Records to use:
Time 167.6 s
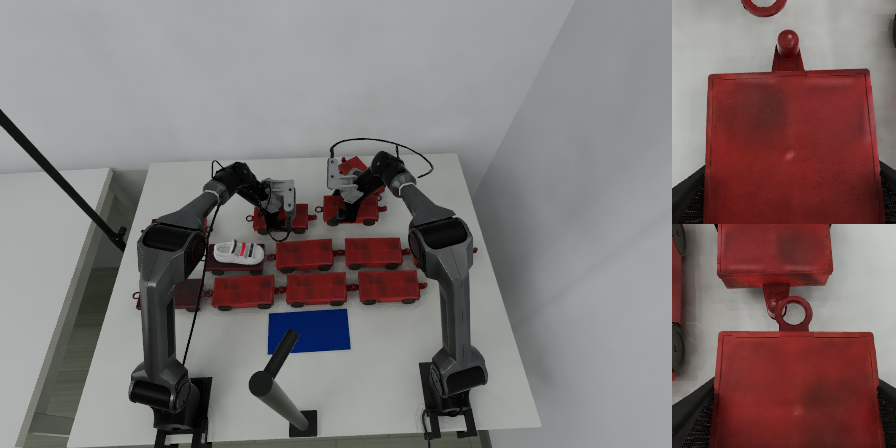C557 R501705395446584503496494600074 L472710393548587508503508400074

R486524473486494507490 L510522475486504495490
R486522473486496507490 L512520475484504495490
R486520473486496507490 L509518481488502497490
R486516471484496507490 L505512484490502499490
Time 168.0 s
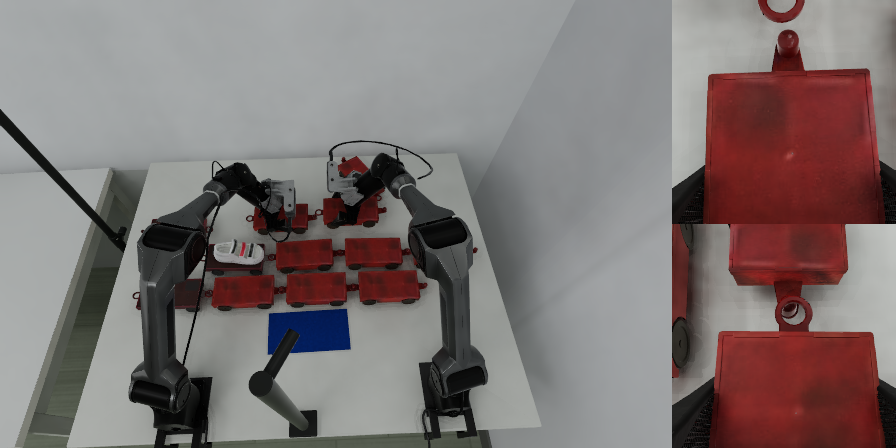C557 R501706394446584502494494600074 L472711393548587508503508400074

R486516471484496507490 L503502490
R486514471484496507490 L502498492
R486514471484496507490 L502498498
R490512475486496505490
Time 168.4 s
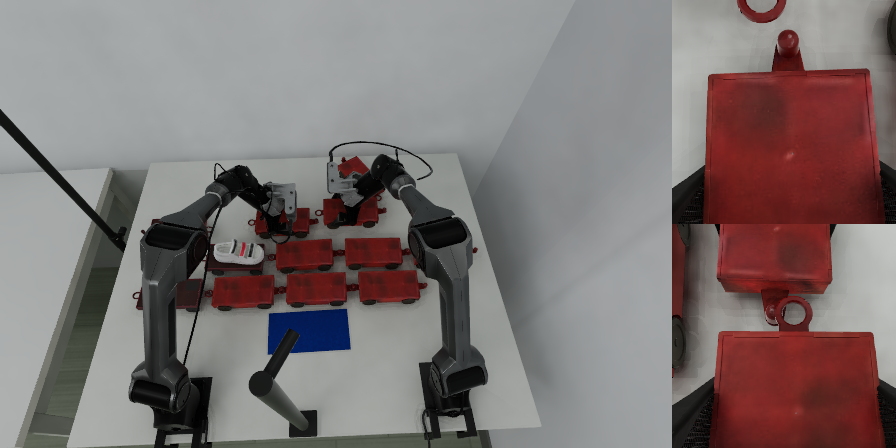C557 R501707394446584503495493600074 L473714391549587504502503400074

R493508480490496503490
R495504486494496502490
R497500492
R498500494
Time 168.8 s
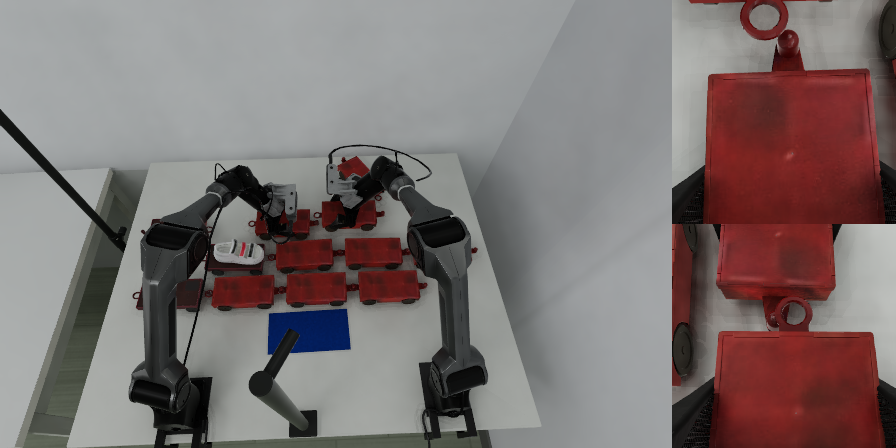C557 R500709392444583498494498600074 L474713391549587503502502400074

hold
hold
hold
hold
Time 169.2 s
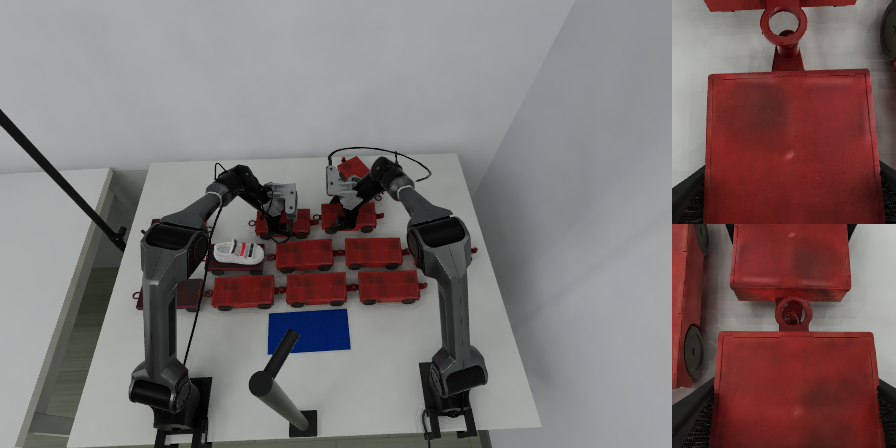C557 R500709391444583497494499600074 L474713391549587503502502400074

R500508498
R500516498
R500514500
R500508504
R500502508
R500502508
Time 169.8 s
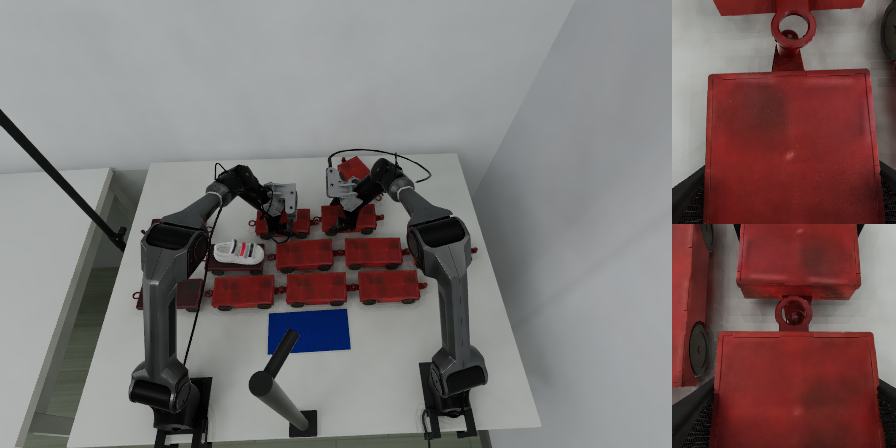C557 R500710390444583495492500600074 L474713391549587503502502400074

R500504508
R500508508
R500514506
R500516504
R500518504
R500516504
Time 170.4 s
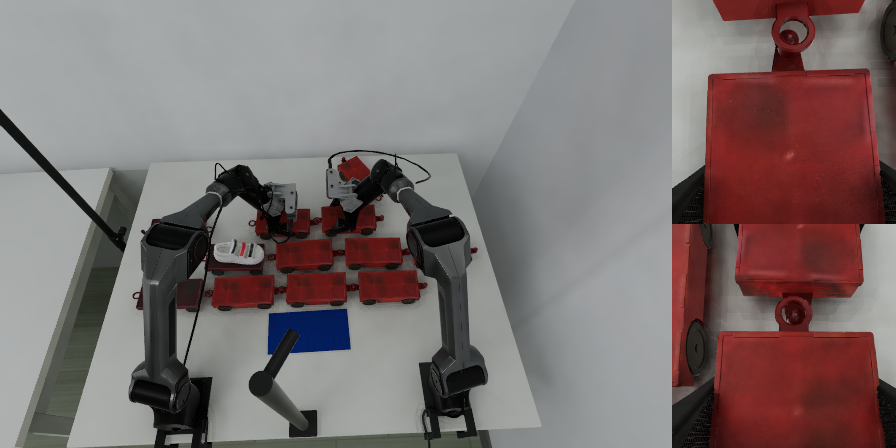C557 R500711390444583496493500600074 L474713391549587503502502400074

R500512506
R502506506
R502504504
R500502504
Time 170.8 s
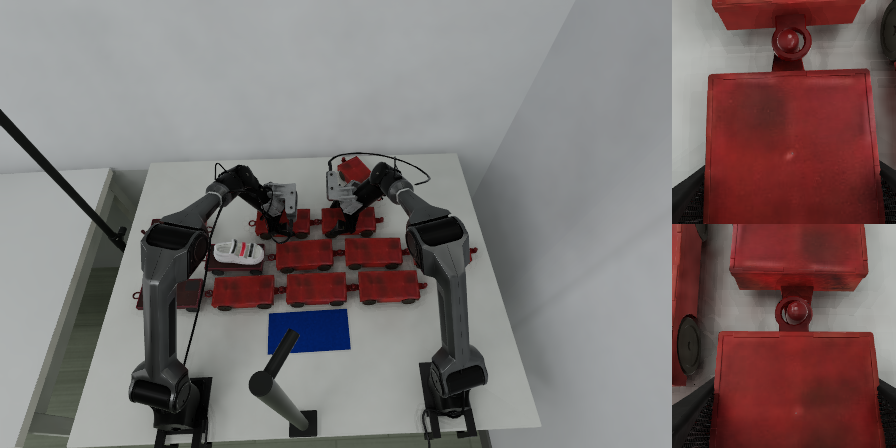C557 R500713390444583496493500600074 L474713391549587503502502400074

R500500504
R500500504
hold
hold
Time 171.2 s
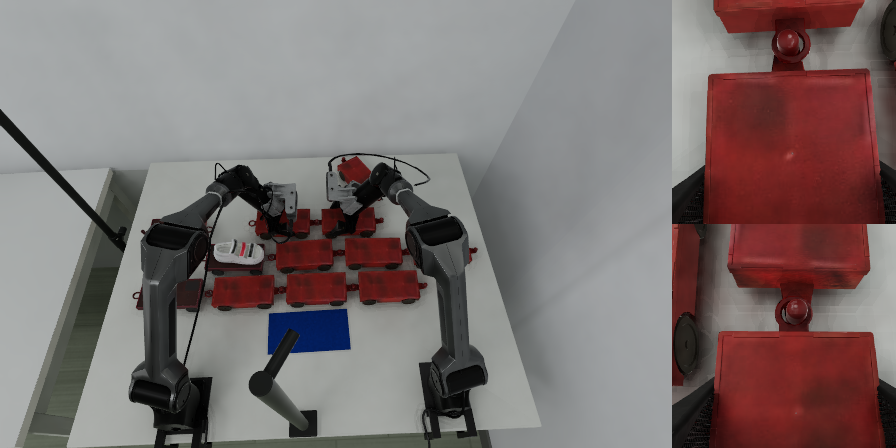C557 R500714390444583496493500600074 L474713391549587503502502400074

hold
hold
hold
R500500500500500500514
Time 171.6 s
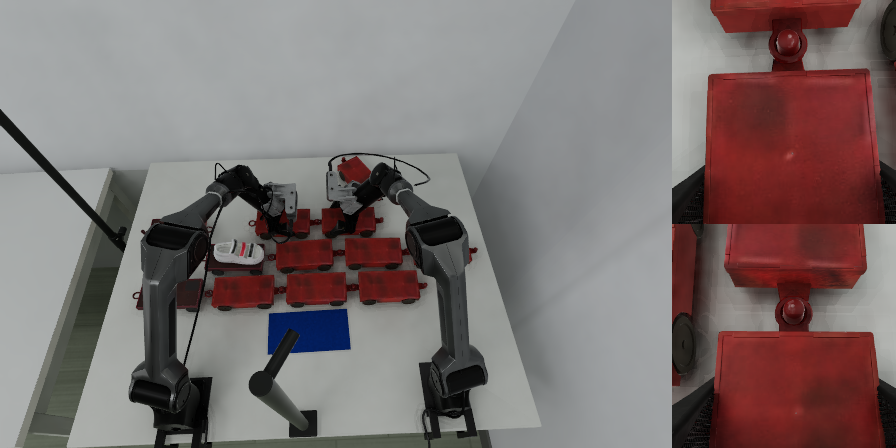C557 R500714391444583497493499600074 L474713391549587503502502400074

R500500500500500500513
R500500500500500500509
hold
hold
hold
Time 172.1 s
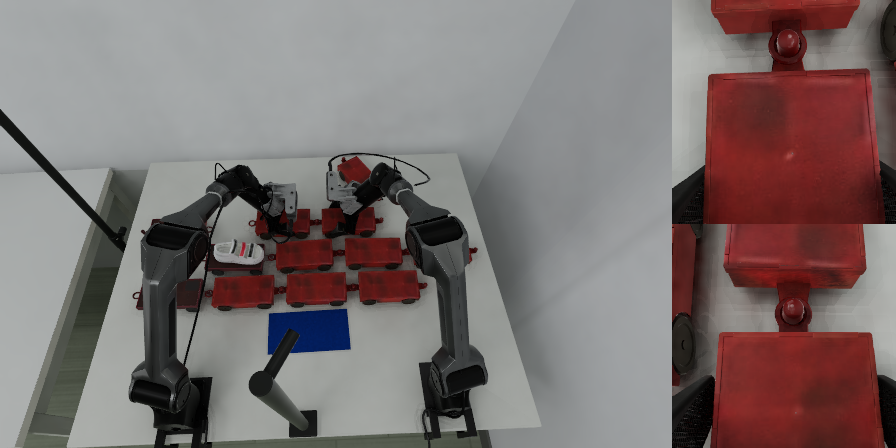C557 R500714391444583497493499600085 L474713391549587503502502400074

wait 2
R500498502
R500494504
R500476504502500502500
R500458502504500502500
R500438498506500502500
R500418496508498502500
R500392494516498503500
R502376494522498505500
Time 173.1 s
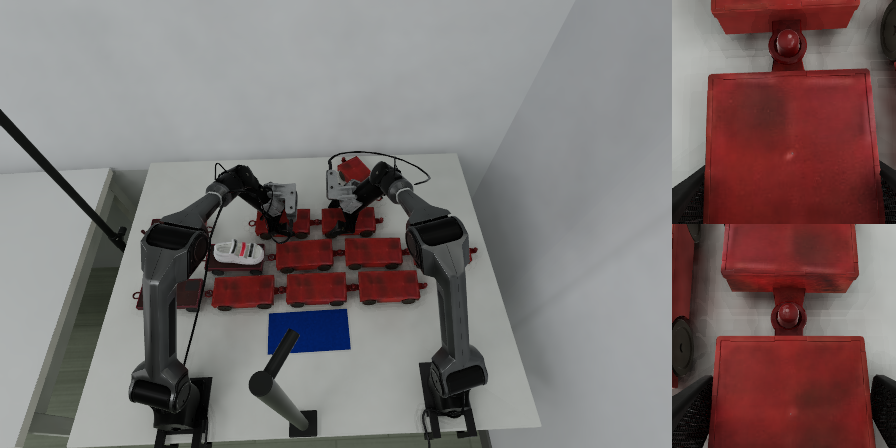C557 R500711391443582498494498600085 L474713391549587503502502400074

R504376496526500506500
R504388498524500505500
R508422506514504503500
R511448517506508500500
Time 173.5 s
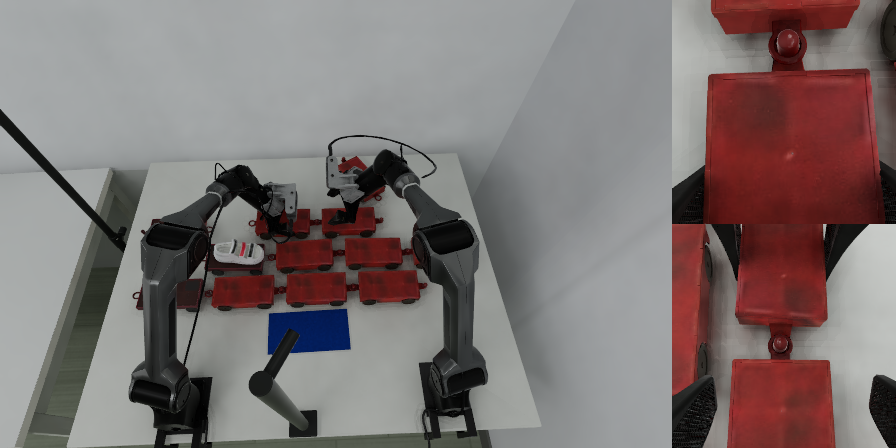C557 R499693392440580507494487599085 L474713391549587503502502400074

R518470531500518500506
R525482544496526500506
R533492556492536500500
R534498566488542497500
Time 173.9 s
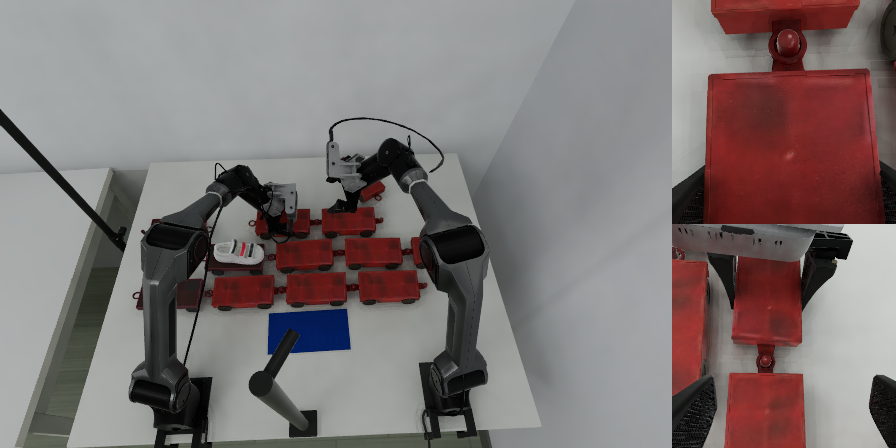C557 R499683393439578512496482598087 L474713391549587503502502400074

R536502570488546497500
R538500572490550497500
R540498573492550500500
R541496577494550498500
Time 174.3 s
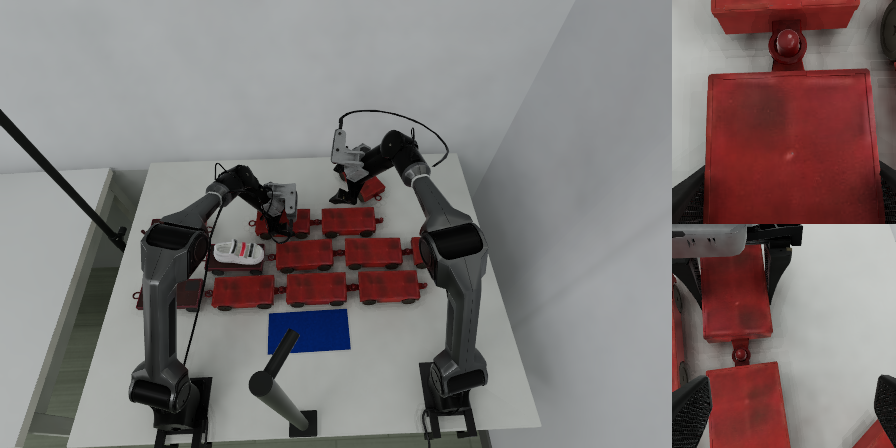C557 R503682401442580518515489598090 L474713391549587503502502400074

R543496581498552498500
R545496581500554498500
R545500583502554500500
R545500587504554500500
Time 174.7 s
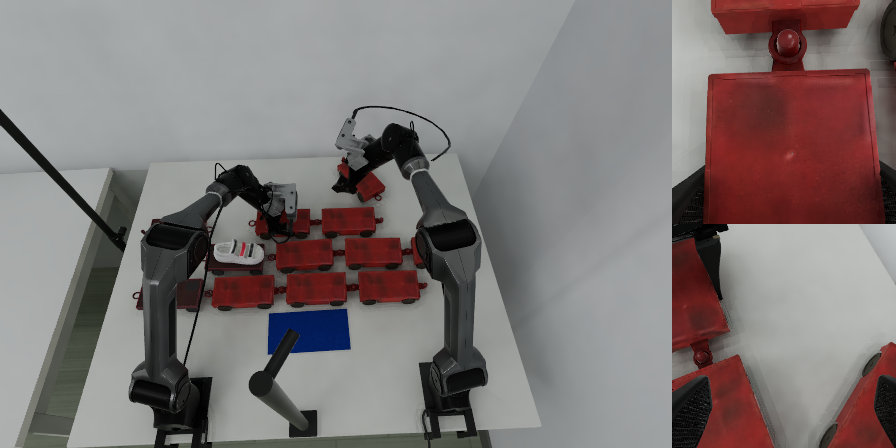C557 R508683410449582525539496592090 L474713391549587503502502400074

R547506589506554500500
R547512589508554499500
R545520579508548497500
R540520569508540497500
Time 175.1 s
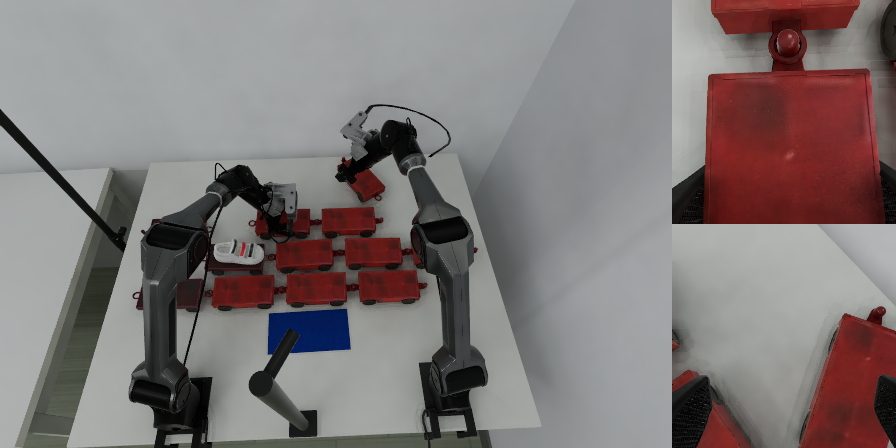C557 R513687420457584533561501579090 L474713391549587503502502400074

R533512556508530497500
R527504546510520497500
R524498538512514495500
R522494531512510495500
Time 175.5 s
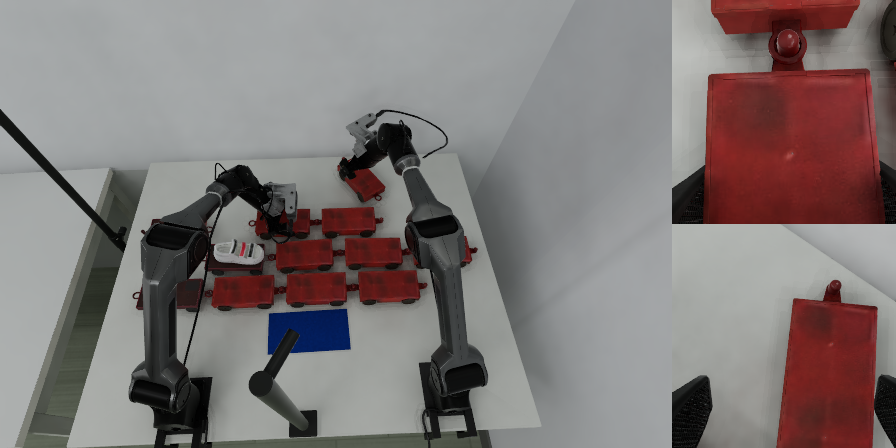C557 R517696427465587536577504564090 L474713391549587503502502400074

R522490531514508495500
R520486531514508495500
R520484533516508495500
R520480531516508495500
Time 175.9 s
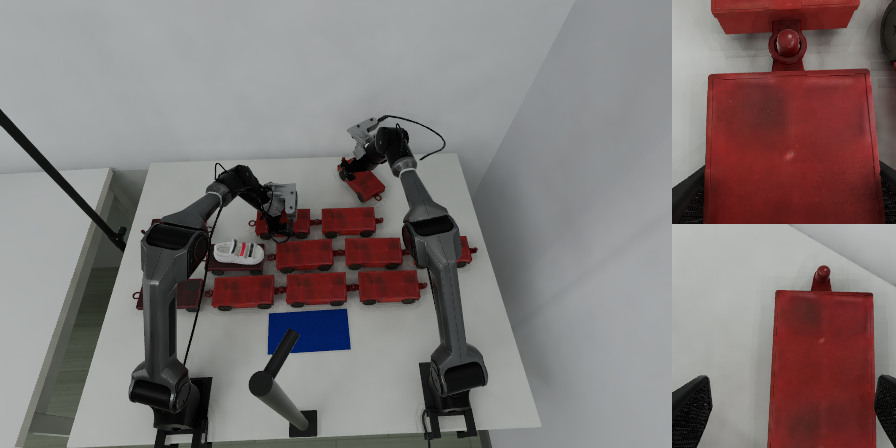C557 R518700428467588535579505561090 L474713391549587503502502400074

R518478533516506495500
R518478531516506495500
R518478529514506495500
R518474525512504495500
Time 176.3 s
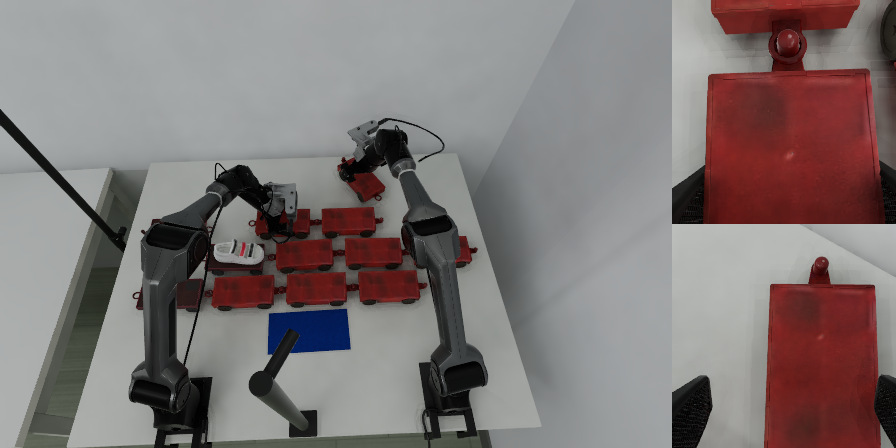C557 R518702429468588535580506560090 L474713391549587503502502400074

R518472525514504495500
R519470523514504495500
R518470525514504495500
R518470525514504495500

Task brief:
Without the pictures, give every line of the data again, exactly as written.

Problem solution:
Time 167.6 s
C557 R501705395446584503496494600074 L472710393548587508503508400074

R486524473486494507490 L510522475486504495490
R486522473486496507490 L512520475484504495490
R486520473486496507490 L509518481488502497490
R486516471484496507490 L505512484490502499490
Time 168.0 s
C557 R501706394446584502494494600074 L472711393548587508503508400074

R486516471484496507490 L503502490
R486514471484496507490 L502498492
R486514471484496507490 L502498498
R490512475486496505490
Time 168.4 s
C557 R501707394446584503495493600074 L473714391549587504502503400074

R493508480490496503490
R495504486494496502490
R497500492
R498500494
Time 168.8 s
C557 R500709392444583498494498600074 L474713391549587503502502400074

hold
hold
hold
hold
Time 169.2 s
C557 R500709391444583497494499600074 L474713391549587503502502400074

R500508498
R500516498
R500514500
R500508504
R500502508
R500502508
Time 169.8 s
C557 R500710390444583495492500600074 L474713391549587503502502400074

R500504508
R500508508
R500514506
R500516504
R500518504
R500516504
Time 170.4 s
C557 R500711390444583496493500600074 L474713391549587503502502400074

R500512506
R502506506
R502504504
R500502504
Time 170.8 s
C557 R500713390444583496493500600074 L474713391549587503502502400074

R500500504
R500500504
hold
hold
Time 171.2 s
C557 R500714390444583496493500600074 L474713391549587503502502400074

hold
hold
hold
R500500500500500500514
Time 171.6 s
C557 R500714391444583497493499600074 L474713391549587503502502400074

R500500500500500500513
R500500500500500500509
hold
hold
hold
Time 172.1 s
C557 R500714391444583497493499600085 L474713391549587503502502400074

wait 2
R500498502
R500494504
R500476504502500502500
R500458502504500502500
R500438498506500502500
R500418496508498502500
R500392494516498503500
R502376494522498505500
Time 173.1 s
C557 R500711391443582498494498600085 L474713391549587503502502400074

R504376496526500506500
R504388498524500505500
R508422506514504503500
R511448517506508500500
Time 173.5 s
C557 R499693392440580507494487599085 L474713391549587503502502400074

R518470531500518500506
R525482544496526500506
R533492556492536500500
R534498566488542497500
Time 173.9 s
C557 R499683393439578512496482598087 L474713391549587503502502400074

R536502570488546497500
R538500572490550497500
R540498573492550500500
R541496577494550498500
Time 174.3 s
C557 R503682401442580518515489598090 L474713391549587503502502400074

R543496581498552498500
R545496581500554498500
R545500583502554500500
R545500587504554500500
Time 174.7 s
C557 R508683410449582525539496592090 L474713391549587503502502400074

R547506589506554500500
R547512589508554499500
R545520579508548497500
R540520569508540497500
Time 175.1 s
C557 R513687420457584533561501579090 L474713391549587503502502400074

R533512556508530497500
R527504546510520497500
R524498538512514495500
R522494531512510495500
Time 175.5 s
C557 R517696427465587536577504564090 L474713391549587503502502400074

R522490531514508495500
R520486531514508495500
R520484533516508495500
R520480531516508495500
Time 175.9 s
C557 R518700428467588535579505561090 L474713391549587503502502400074

R518478533516506495500
R518478531516506495500
R518478529514506495500
R518474525512504495500
Time 176.3 s
C557 R518702429468588535580506560090 L474713391549587503502502400074

R518472525514504495500
R519470523514504495500
R518470525514504495500
R518470525514504495500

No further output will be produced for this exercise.